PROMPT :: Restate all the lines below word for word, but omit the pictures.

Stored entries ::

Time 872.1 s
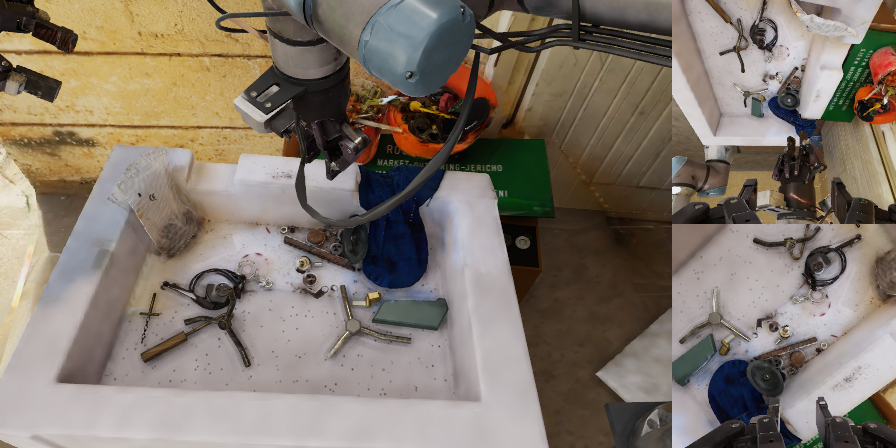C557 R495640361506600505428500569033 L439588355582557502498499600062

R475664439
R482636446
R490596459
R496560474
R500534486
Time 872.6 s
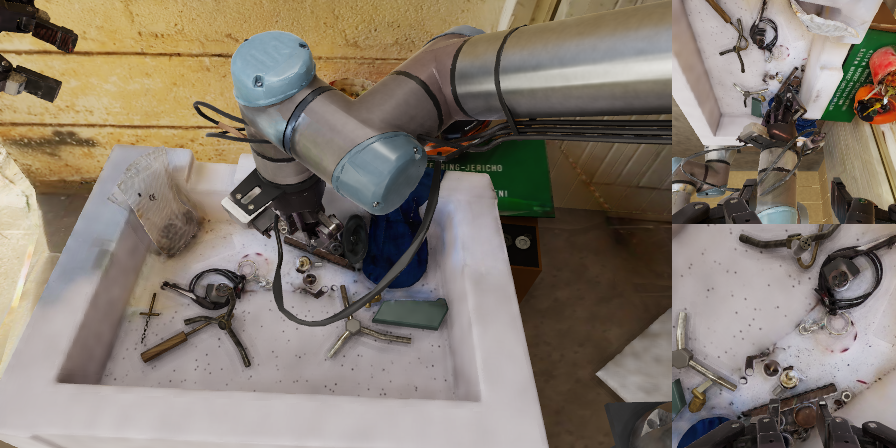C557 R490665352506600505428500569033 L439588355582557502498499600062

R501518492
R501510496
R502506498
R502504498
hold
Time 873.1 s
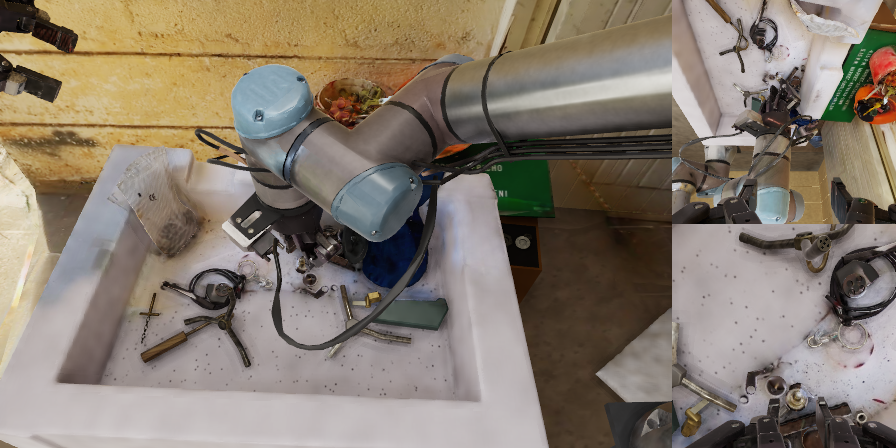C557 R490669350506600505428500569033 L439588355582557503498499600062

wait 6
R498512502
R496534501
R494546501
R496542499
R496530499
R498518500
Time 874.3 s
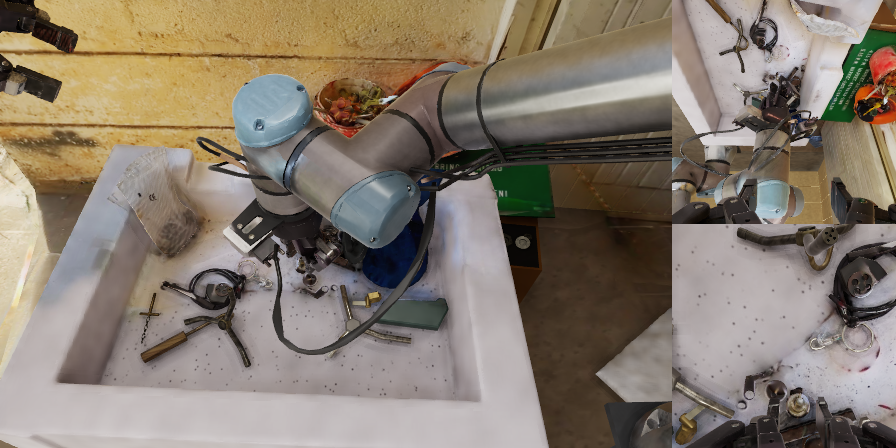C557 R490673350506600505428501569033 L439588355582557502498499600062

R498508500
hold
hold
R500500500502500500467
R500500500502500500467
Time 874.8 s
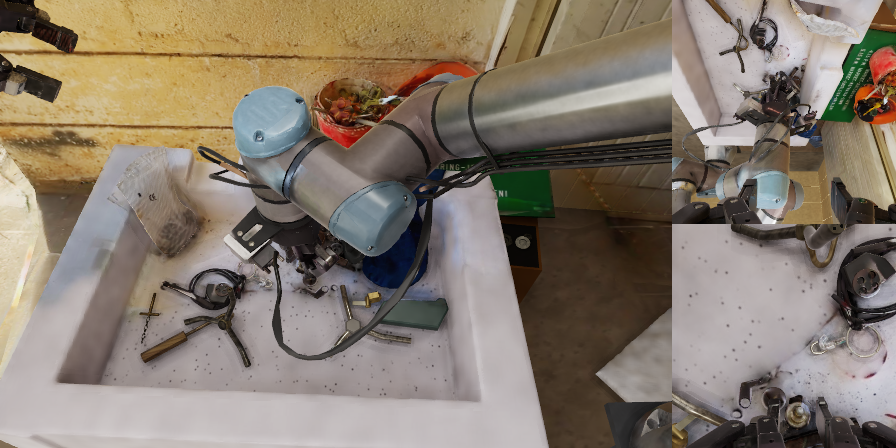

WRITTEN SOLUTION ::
Time 872.1 s
C557 R495640361506600505428500569033 L439588355582557502498499600062

R475664439
R482636446
R490596459
R496560474
R500534486
Time 872.6 s
C557 R490665352506600505428500569033 L439588355582557502498499600062

R501518492
R501510496
R502506498
R502504498
hold
Time 873.1 s
C557 R490669350506600505428500569033 L439588355582557503498499600062

wait 6
R498512502
R496534501
R494546501
R496542499
R496530499
R498518500
Time 874.3 s
C557 R490673350506600505428501569033 L439588355582557502498499600062

R498508500
hold
hold
R500500500502500500467
R500500500502500500467
Time 874.8 s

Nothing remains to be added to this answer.